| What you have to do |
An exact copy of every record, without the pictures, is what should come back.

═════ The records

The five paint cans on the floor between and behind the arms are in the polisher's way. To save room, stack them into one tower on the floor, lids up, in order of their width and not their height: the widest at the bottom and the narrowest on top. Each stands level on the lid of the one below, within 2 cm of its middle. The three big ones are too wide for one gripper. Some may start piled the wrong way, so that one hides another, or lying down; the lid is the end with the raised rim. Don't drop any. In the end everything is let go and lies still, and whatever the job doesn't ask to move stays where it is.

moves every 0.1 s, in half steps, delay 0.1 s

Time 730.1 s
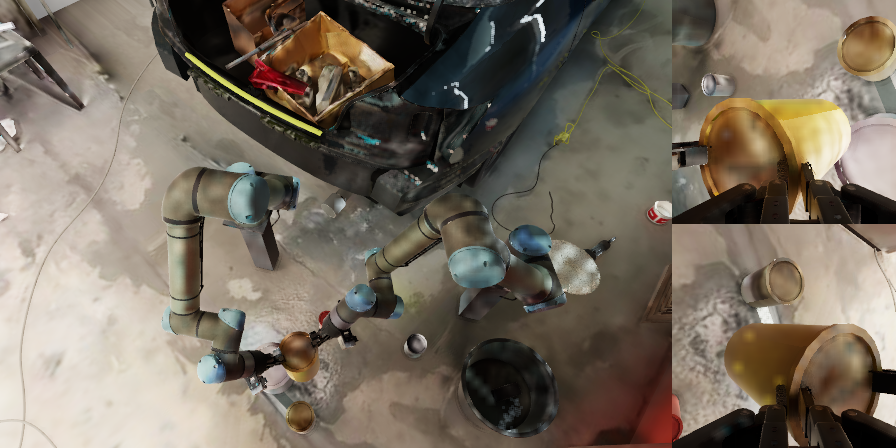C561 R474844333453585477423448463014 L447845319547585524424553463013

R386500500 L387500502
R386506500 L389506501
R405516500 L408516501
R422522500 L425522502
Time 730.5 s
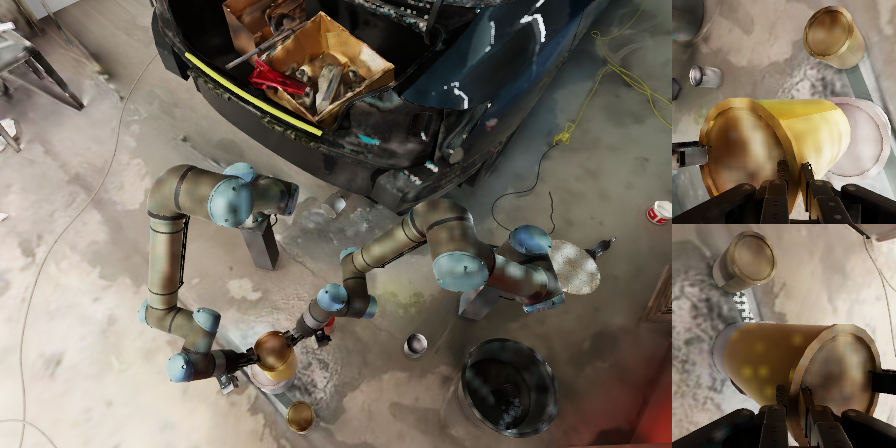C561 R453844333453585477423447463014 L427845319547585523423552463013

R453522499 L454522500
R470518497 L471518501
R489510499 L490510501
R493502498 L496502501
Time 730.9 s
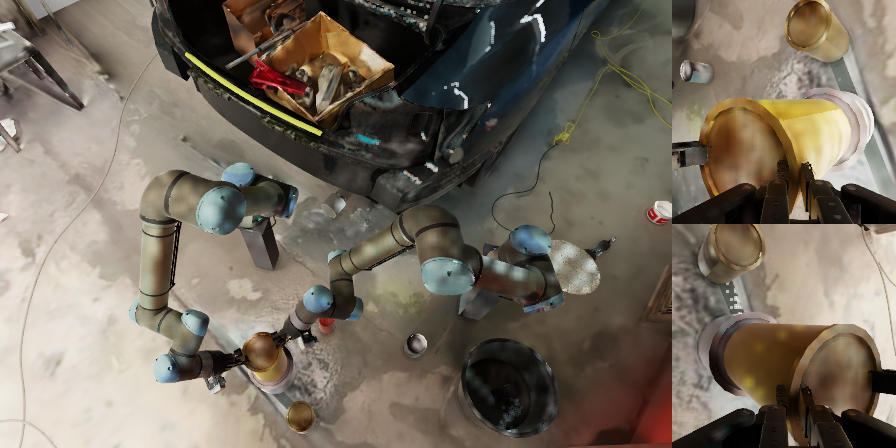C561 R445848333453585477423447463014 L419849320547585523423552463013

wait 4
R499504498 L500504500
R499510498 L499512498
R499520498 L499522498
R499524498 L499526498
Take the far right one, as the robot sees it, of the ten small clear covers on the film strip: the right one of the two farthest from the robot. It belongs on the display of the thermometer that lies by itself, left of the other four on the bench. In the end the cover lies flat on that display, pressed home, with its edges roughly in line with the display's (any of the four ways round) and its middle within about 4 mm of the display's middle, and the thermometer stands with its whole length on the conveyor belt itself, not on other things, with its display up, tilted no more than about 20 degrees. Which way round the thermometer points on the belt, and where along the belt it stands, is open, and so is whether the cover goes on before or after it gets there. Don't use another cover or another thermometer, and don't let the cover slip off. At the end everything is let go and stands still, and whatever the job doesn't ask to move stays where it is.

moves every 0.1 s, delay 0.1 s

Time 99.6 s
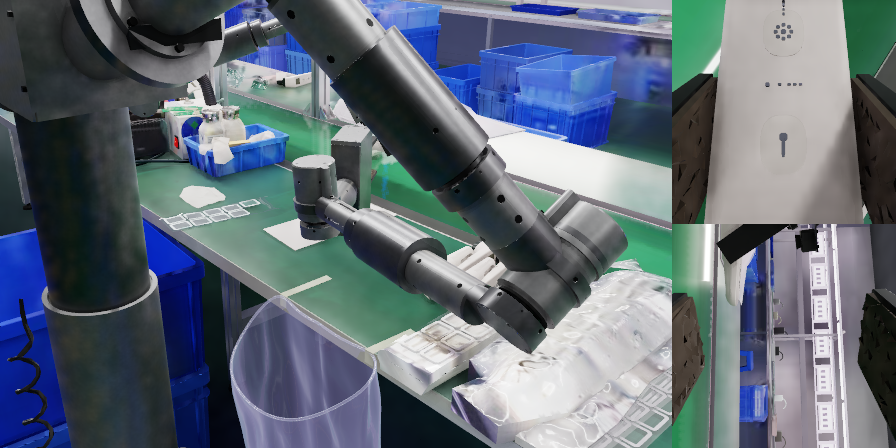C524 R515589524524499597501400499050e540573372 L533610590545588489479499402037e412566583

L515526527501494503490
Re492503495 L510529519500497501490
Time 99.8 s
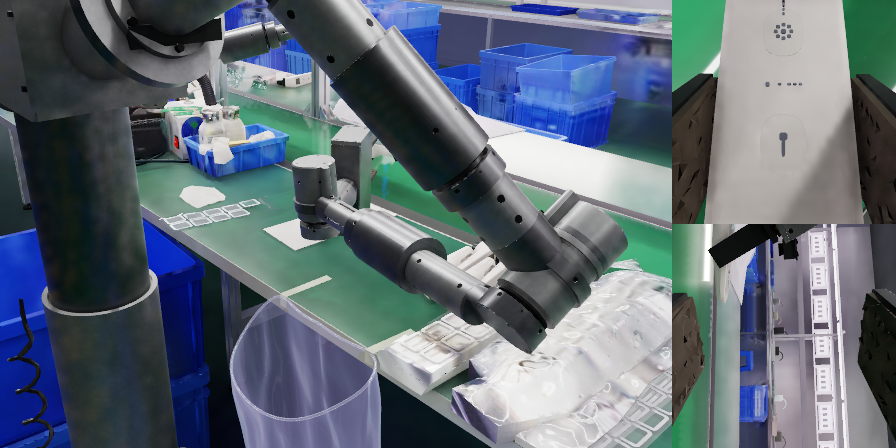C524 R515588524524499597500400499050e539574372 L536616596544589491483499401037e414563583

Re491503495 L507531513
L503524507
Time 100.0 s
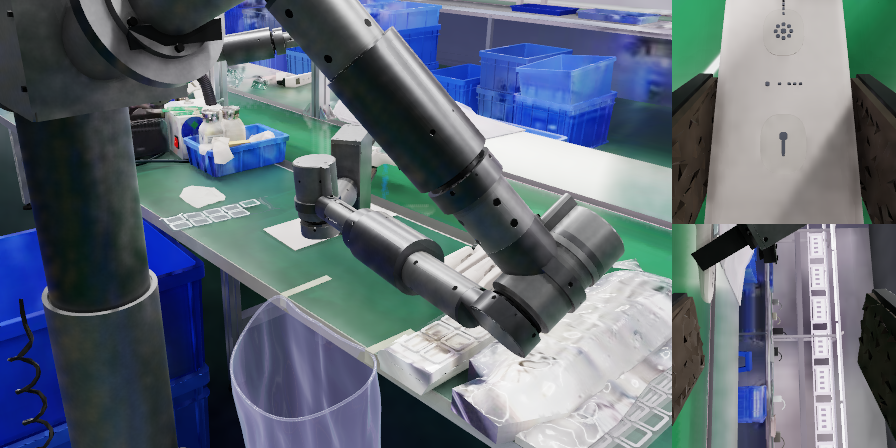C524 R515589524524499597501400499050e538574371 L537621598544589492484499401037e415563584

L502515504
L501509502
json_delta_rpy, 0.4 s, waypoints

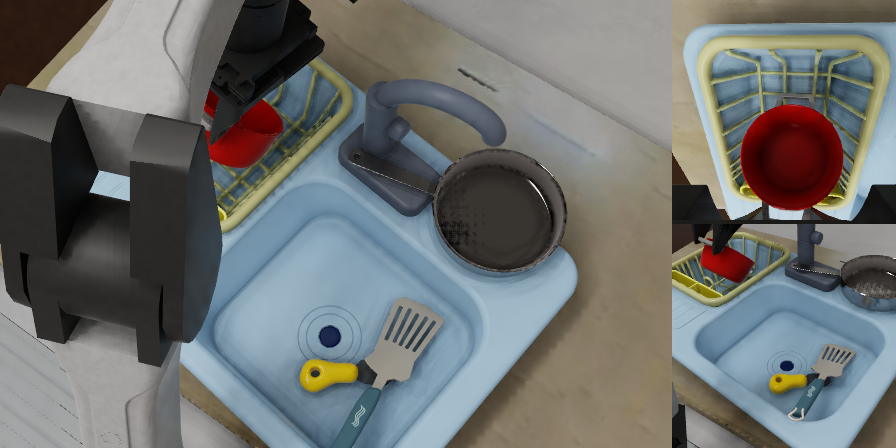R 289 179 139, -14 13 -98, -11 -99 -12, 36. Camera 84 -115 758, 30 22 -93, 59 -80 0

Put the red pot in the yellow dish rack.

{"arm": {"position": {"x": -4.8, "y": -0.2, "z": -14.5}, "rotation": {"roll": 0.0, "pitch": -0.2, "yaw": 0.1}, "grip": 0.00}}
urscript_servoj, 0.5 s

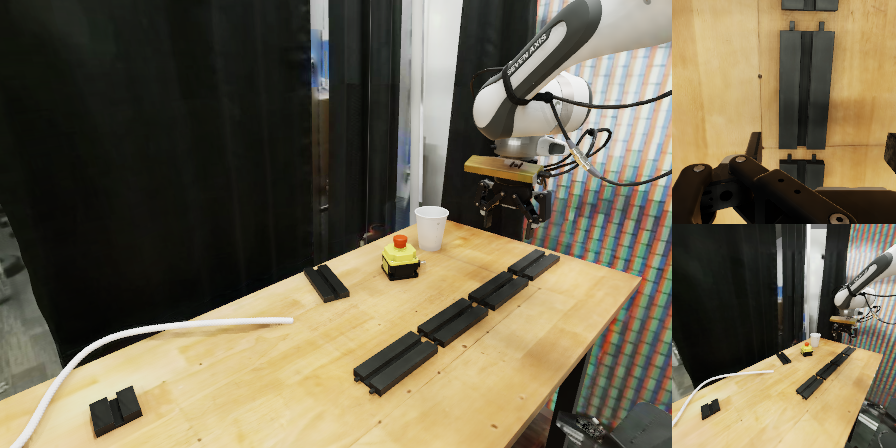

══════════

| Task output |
The five paint cans on the floor between and behind the arms are in the polisher's way. To save room, stack them into one tower on the floor, lids up, in order of their width and not their height: the widest at the bottom and the narrowest on top. Each stands level on the lid of the one below, within 2 cm of its middle. The three big ones are too wide for one gripper. Some may start piled the wrong way, so that one hides another, or lying down; the lid is the end with the raised rim. Don't drop any. In the end everything is let go and lies still, and whatever the job doesn't ask to move stays where it is.

moves every 0.1 s, in half steps, delay 0.1 s

Time 730.1 s
C561 R474844333453585477423448463014 L447845319547585524424553463013

R386500500 L387500502
R386506500 L389506501
R405516500 L408516501
R422522500 L425522502
Time 730.5 s
C561 R453844333453585477423447463014 L427845319547585523423552463013

R453522499 L454522500
R470518497 L471518501
R489510499 L490510501
R493502498 L496502501
Time 730.9 s
C561 R445848333453585477423447463014 L419849320547585523423552463013

wait 4
R499504498 L500504500
R499510498 L499512498
R499520498 L499522498
R499524498 L499526498
Take the far right one, as the robot sees it, of the ten small clear covers on the film strip: the right one of the two farthest from the robot. It belongs on the display of the thermometer that lies by itself, left of the other four on the bench. In the end the cover lies flat on that display, pressed home, with its edges roughly in line with the display's (any of the four ways round) and its middle within about 4 mm of the display's middle, and the thermometer stands with its whole length on the conveyor belt itself, not on other things, with its display up, tilted no more than about 20 degrees. Which way round the thermometer points on the belt, and where along the belt it stands, is open, and so is whether the cover goes on before or after it gets there. Don't use another cover or another thermometer, and don't let the cover slip off. At the end everything is let go and stands still, and whatever the job doesn't ask to move stays where it is.

moves every 0.1 s, delay 0.1 s

Time 99.6 s
C524 R515589524524499597501400499050e540573372 L533610590545588489479499402037e412566583

L515526527501494503490
Re492503495 L510529519500497501490
Time 99.8 s
C524 R515588524524499597500400499050e539574372 L536616596544589491483499401037e414563583

Re491503495 L507531513
L503524507
Time 100.0 s
C524 R515589524524499597501400499050e538574371 L537621598544589492484499401037e415563584

L502515504
L501509502
json_delta_rpy, 0.4 s, waypoints

R 289 179 139, -14 13 -98, -11 -99 -12, 36. Camera 84 -115 758, 30 22 -93, 59 -80 0

Put the red pot in the yellow dish rack.

{"arm": {"position": {"x": -4.8, "y": -0.2, "z": -14.5}, "rotation": {"roll": 0.0, "pitch": -0.2, "yaw": 0.1}, "grip": 0.00}}
urscript_servoj, 0.5 s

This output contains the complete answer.